The wind was blowing southeasterly like I expected. I felt good on the bike, my arms did not ache from yesterday’s ripio, and the wind pushed me down the road out of the small mountains and onto the plain. After a day on the ripio the feeling of riding on the pavement was wonderful. It was early and there were few cars and camions.
I was within 30km of Rio Grande when around a bend in the road I saw a figure. I thought it was a stopped motorcyclist and slowed to ask him if everything was alright. But as I got closer I saw the bulging front panniers and it was another touring cyclist heading north. I pulled off on my side of the road and laid my bike on the shoulder and crossed the road to him. His name was Matthias, part Swiss and Argentine, and he had just begun a 3 year tour from Ushuaia that would take him to Alaska and then across Canada. He was young and this was his first bicycle tour.
He had a beautiful new carbon fiber touring bike. He was wearing fine new synthetic clothing and special sunglasses and the bike was loaded as a motorcycle was loaded. His front panniers were larger than my rear ones. I imagined he had inside them a special piece of clothing for every type of weather condition. There were bright logos on everything and you could see he had put a lot of money into his gear.

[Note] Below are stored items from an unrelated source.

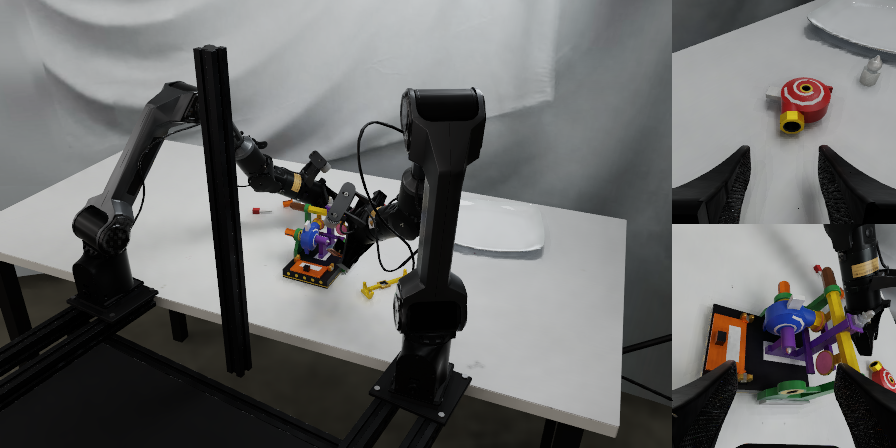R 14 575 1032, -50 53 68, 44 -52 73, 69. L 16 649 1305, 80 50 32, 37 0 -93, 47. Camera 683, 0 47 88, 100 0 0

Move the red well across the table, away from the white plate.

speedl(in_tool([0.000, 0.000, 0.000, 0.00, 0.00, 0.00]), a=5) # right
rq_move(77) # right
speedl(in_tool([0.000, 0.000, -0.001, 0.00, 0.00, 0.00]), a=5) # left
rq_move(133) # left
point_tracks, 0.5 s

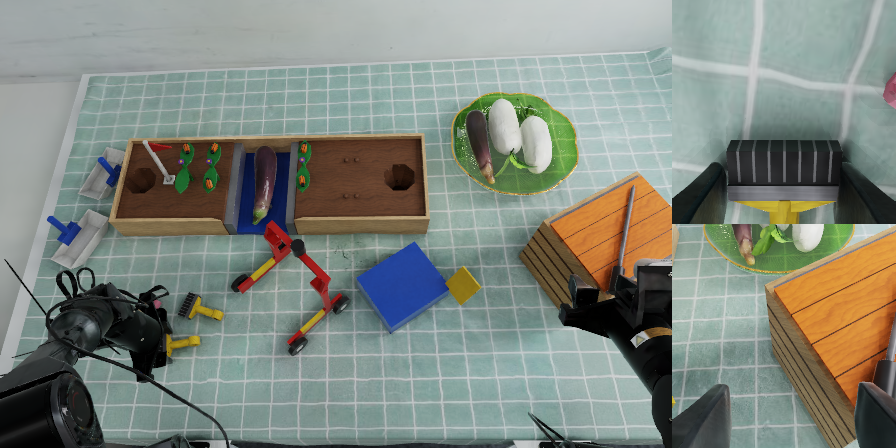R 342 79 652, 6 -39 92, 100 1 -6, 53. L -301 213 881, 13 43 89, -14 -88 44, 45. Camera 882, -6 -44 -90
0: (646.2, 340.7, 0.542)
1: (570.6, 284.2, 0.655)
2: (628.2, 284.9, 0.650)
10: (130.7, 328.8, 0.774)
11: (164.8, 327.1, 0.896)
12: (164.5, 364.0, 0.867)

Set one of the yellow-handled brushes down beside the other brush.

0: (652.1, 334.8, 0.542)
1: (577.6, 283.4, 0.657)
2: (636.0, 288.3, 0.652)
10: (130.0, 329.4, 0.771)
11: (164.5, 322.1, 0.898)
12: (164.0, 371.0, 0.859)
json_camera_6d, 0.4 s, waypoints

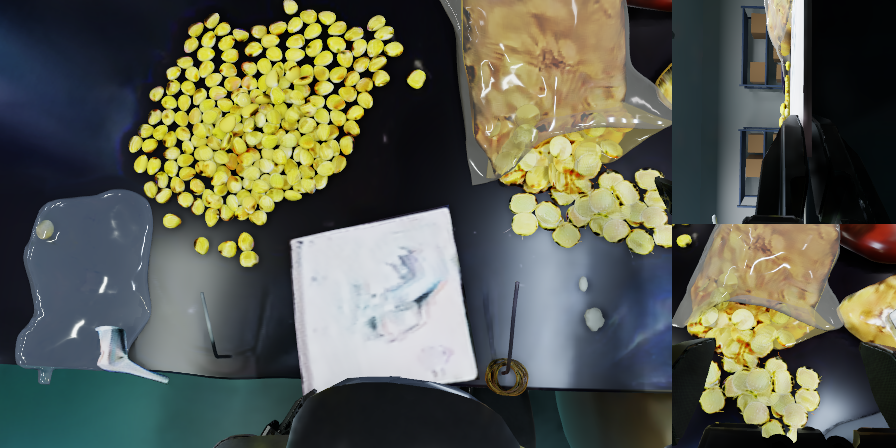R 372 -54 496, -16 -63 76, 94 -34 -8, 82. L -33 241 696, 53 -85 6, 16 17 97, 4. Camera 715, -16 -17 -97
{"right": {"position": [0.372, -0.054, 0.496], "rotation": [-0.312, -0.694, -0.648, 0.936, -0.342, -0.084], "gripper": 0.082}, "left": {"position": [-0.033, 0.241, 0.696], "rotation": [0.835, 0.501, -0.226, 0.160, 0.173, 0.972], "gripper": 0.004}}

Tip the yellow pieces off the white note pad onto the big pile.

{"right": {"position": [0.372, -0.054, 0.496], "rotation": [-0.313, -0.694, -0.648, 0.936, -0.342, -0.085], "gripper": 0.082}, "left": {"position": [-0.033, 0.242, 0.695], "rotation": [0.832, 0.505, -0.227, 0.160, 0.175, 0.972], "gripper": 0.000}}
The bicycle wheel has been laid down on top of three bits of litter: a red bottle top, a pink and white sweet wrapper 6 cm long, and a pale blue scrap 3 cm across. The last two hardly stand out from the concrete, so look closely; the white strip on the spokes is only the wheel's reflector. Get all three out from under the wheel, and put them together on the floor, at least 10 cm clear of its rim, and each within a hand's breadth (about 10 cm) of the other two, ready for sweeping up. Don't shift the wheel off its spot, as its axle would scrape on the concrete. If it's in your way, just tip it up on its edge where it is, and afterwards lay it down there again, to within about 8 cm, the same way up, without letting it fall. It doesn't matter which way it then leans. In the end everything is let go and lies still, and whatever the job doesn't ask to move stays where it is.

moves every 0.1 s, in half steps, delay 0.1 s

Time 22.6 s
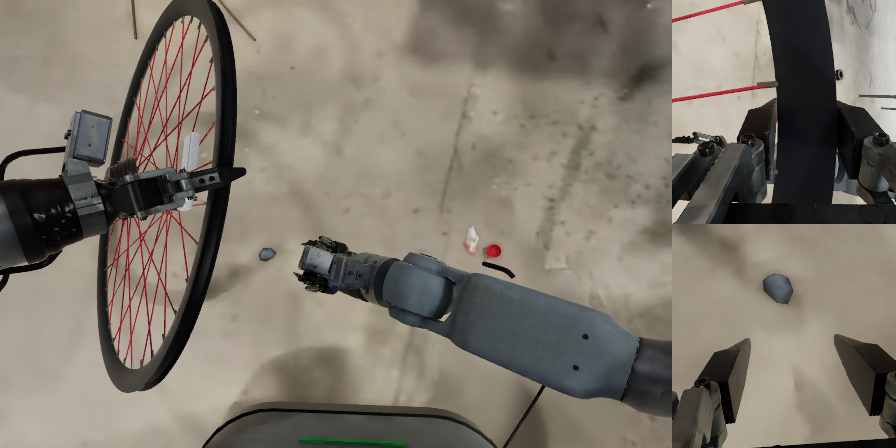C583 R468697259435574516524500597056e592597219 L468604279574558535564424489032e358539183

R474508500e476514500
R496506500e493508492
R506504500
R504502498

But he did not have the legs yet or the will for the wind. Matthias rode during the night when it was windless and walked the bike into the wind during the day. He had been on the road a week and had not gotten far. He wanted to know about the ripio through Chile. Were there towns? What was Cerro Sombrero like? Did San Sebastian have lodging? Was there anything in between? What was ripio exactly? He was very worried about the ripio.
I did not want to tell him that riding the ripio at night would be too dangerous, and that pushing his bike across the 125km stretch would only be possible if he were carrying more than a week’s worth of food and water. There was nothing there and he would need to begin riding into the wind during the day if he was to get anywhere. A bicycle when ridden in its lowest gear was still faster than a man walking it. And the Chilean ripio could be ridden unlike some of the other ripio I had been on.
It takes a different type of conditioning to ride into the wind and when I started at Buenos Aires I did not have it either. The winds are strongest in Tierra del Fuego and Matthias was starting into them and I did not envy him for that. But the only way to develop the legs and the will for the wind is to ride into it. Matthias would learn that and he would have to when his supplies of food and water forced him to get on the bike and to ride it. The ripio in Chile would be the first of a number of stretches which you rode hard across before the water ran out. It sure was a beautiful bike he had though.
Salesian Monastery
I made Rio Grande before noon. It is a dull, industrial town along the Argentine Sea but is well-known for having some of the world’s best trout fishing in the streams and rivers around it. It rained a little as I rode towards the center of town and I stopped at a service station and ate a sandwich.
Two days earlier Ian had told me about a campground at the Club Nautico at the furthest part of town along the bay and I rode to it. I had not even gotten off the bike when a smiling woman pulled back the curtain inside a building and came out the door to greet me. I could put up my tent outside for 26 pesos or inside for 36 pesos. My bike would go inside, of course. Either way I could come inside the building and use the kitchen and internet and there were hot showers. I needed to dry my tent and decided to put it up inside.
The building was an old boat hanger and there were kayaks and small boats hanging inside it and a kitchen was set up in one end overlooking the water. I talked with Claudio who was from Cordoba and looking for mechanical work in Rio Grande. There was also a Dutch couple who were just beginning a bicycle tour from Ushuaia to Buenos Aires. They had toured in many places around the world and recommended Vietnam and Cambodia as countries I should ride in next. The Dutchman also said I should go down to the port at Ushuaia and see if I couldn’t pay to board a cargo ship bound for Valparaiso, Chile. From there I could ride west through Santiago and cross the Andes to get to Mendoza. It seemed a very good idea to me, but I would first need to fix the back rack. I made some pasta and had a beer and it felt very good at the Club Nautico and I was looking forward to staying another day and resting and repairing the bike.